Lead Image © Ulrich Krellner, 123RF.com

Managing Linux Filesystems

Rank and File

Article from ADMIN 33/2016
By , By
Linux filesystems range from block-based network filesystems, to temporary filesystems in RAM, to pseudo filesystems. We explain how filesystems are set up and how to manage them.

Imagine a filesystem as a library that stores data efficiently and in a structured way. Without filesystems, persistent data would not be possible. Virtually every Linux system has at least one block-based filesystem (e.g., ext4, XFS, Btrfs). Block-based means that an underlying physical data store is involved, such as a hard drive, solid-state drive (SSD), or SD card. Linux has a number of filesystems from which to choose, and the ext2/3/4 series is likely known by everyone. If you work with a current distribution, you have probably met other filesystems, too (Table 1).

Table 1

Standard Filesystems

Distribution Filesystem
Debian (from v7.0 wheezy) ext4
Ubuntu (from v9.04) ext4
Fedora (from v22) XFS
SLES (from v12) Btrfs for the root partition, XFS for data partitions
RHEL 7 XFS

Most filesystems are very similar and differ only in detail. The following terms will help you understand them:

  • Superblock: Stores metadata about a filesystem, such as the total number of blocks and inodes, block sizes, UUIDs, and timestamps.
  • Inode: An index node , which comprises metadata associated with a file, such as permissions, owners, timestamps, and so on. In addition to this descriptive information, an inode can contain direct extents (data) or refer to another inode.
  • Extents: An area of storage reserved for a file. Older filesystems used direct and indirect blocks to reference blocks of data, whereas modern filesystems use a more efficient method with extents [1]. Extent mapping is a more efficient way to map logical filesystem blocks to physical blocks.
  • Journaling: A method of tracking changes that have not yet been committed to the filesystem. A journal comes into its own in exceptional situations, such as during the recovery of filesystems that have crashed (e.g., because of a sudden power failure). Journaling ensures filesystem consistency, because operations recorded in the journal are either performed in full or not at all. With this information, you can get back to a consistent state faster without having to go through a lengthy filesystem check.

From RAM to Persistent Memory

Random access memory (RAM) has speed advantages over hard drives and SSDs; therefore, the Linux kernel uses a caching mechanism that keeps data in RAM to reduce disk access. This cache is known as the page cache; running the free command reveals its current size (Listing 1). At first glance, 2.7GB of 7.7GB of RAM is available to the system. If the RAM usage for the page cache is deducted, then actually 5.6GB is free. The page cache thus occupies 2.7GB (cached column). The buffers column also belongs to the page cache; buffers is where cached filesystem metadata resides.

Listing 1

Free Space

$ free -h
                      total       used       free       shared       buffers       cached
Mem:                  7.7G        4.9G       2.7G       228M         203M          2.7G
-/+ buffers/cache:    2.1G        5.6G
Swap:                 1.0G          0B       1.0G

The page cache consists of physical pages in RAM, whose data pages are associated with a block device. The page cache size is always dynamic, because it uses any RAM that is not being used by the operating system. If the system suffers from high memory consumption, the page cache size is reduced, freeing up memory for applications.

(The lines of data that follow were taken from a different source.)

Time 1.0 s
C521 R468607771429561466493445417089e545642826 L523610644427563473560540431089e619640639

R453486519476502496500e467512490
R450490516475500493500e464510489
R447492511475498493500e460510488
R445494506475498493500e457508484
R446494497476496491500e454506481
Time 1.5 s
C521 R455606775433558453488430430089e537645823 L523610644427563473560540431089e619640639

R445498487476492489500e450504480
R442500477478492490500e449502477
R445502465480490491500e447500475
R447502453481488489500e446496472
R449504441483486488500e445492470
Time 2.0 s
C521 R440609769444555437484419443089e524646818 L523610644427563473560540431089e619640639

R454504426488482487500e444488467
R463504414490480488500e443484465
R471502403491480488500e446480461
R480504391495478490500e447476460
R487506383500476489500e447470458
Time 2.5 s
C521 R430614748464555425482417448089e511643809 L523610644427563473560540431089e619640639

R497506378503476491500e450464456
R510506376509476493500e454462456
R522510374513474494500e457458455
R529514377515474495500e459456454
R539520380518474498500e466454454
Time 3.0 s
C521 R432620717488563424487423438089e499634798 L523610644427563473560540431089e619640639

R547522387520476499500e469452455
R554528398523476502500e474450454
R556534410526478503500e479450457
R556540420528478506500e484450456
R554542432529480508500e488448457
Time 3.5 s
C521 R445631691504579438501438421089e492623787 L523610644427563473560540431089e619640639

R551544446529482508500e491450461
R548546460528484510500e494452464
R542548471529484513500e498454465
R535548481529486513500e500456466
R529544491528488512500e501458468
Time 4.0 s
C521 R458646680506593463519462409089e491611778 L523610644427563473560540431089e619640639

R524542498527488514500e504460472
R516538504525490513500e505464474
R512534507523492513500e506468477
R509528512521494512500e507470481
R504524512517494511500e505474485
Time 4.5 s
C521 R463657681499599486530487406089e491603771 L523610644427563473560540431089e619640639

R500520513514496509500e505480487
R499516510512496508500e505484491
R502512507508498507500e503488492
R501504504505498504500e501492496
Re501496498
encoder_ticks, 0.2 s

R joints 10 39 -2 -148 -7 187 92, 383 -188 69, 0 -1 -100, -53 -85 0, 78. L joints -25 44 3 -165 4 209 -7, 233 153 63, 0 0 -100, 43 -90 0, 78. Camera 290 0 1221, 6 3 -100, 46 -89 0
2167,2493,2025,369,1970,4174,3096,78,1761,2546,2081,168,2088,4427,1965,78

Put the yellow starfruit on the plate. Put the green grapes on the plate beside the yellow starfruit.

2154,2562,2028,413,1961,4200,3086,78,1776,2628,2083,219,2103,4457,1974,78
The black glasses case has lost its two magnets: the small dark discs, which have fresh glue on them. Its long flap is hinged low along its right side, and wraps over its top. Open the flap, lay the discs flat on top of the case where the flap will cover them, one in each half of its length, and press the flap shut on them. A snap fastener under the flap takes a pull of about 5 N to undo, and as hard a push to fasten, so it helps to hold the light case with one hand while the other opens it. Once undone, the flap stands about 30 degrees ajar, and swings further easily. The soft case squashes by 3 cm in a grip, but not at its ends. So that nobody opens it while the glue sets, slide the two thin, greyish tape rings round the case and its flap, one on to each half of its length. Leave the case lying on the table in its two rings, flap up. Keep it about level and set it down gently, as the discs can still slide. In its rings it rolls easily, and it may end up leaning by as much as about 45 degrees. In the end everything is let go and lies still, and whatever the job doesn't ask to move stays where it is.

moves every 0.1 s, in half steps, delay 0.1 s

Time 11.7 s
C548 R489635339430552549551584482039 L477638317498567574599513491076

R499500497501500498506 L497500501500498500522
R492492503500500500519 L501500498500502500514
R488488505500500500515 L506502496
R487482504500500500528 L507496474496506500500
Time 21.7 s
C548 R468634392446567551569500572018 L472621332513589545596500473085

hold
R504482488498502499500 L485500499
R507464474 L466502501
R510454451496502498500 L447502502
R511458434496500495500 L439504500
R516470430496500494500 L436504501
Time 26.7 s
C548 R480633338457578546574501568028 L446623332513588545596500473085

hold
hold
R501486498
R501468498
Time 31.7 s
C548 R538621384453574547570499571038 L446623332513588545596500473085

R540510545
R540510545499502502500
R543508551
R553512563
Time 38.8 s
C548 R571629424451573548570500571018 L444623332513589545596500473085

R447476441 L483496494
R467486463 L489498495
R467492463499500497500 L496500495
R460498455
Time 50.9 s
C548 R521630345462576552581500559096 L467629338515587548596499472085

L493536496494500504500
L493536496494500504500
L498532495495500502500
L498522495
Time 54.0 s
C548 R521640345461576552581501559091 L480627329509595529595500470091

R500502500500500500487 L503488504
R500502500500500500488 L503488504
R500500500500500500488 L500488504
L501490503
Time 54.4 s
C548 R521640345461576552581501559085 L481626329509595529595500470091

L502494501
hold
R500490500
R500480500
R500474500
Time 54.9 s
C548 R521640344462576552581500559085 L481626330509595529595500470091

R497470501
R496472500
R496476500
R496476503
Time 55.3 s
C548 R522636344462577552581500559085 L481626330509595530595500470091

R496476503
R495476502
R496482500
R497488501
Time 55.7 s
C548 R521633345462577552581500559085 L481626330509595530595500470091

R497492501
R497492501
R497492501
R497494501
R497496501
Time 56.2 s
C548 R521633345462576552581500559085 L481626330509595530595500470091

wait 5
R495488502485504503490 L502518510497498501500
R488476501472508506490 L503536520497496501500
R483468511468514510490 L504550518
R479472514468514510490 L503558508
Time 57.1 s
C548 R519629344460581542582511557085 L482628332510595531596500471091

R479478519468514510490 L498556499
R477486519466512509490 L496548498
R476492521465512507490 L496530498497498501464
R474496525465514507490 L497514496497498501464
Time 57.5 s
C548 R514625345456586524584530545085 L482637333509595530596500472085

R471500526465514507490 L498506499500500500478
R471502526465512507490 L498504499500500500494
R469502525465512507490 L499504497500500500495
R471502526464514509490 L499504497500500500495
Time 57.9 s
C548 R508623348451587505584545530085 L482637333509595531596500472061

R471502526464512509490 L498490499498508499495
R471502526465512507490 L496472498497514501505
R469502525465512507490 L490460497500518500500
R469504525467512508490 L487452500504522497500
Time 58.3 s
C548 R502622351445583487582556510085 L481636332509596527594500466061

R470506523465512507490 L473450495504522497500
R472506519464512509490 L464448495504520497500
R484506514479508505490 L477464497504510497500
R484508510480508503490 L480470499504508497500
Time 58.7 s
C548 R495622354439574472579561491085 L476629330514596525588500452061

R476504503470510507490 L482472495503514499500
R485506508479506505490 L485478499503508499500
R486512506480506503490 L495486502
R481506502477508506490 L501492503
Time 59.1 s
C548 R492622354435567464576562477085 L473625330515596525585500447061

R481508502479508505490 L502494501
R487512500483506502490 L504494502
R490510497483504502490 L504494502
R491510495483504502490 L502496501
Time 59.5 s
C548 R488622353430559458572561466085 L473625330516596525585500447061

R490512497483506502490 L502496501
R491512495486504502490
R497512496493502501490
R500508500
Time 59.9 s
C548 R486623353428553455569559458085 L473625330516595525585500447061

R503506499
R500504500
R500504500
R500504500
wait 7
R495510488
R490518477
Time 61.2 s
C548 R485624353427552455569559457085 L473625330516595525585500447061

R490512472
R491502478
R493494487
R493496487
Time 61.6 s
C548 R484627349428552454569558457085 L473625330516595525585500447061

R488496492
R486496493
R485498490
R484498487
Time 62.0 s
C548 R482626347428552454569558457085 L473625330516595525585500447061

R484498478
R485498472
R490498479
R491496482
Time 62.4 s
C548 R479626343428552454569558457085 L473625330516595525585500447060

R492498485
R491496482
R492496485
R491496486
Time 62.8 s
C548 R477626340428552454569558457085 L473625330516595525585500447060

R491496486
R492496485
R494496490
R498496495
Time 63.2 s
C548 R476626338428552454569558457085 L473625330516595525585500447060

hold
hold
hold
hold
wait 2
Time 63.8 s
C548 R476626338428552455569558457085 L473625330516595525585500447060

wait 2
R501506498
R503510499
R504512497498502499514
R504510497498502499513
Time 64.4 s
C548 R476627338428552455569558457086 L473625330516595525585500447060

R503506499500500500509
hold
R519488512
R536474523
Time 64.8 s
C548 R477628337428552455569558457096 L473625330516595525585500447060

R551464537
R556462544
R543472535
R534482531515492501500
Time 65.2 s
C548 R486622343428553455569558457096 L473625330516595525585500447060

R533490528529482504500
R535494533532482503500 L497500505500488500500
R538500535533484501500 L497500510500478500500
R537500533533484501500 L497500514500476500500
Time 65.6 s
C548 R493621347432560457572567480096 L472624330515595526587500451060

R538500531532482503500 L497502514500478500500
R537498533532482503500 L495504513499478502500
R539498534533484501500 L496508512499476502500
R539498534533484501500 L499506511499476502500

The page cache is a write-back cache, which means it buffers both read and write data. A read from the block device propagates the data to the cache, which is then passed to the application. A write access lands directly in the page cache and not immediately on the block device. Data pages modified while in the page cache are called "dirty pages," because the modified data has not yet been written to persistent storage. Gradually, the Linux kernel writes data from RAM to the block device.

In addition to periodically writing data through the kernel, ext4 explicitly synchronizes its data and metadata using an interval of five seconds by default. You can change the sync time if necessary with the commit option to the mount command (see the ext4 documentation at kernel.org [2]). In the worst case, the data still in the RAM is lost in a sudden power outage. The longer the commit interval, the greater the risk of data loss.

The use of RAM as a cache provides huge performance advantages for the user. Don't forget, however, that RAM is volatile and not persistent. This fact forced itself into the awareness of many ext4 users recently when the "data corruption caused by unwritten and delayed extents" bug caused a stir [3]. On ext4, ephemeral files may never even reach the block device [4] under certain circumstances because of "delayed allocation."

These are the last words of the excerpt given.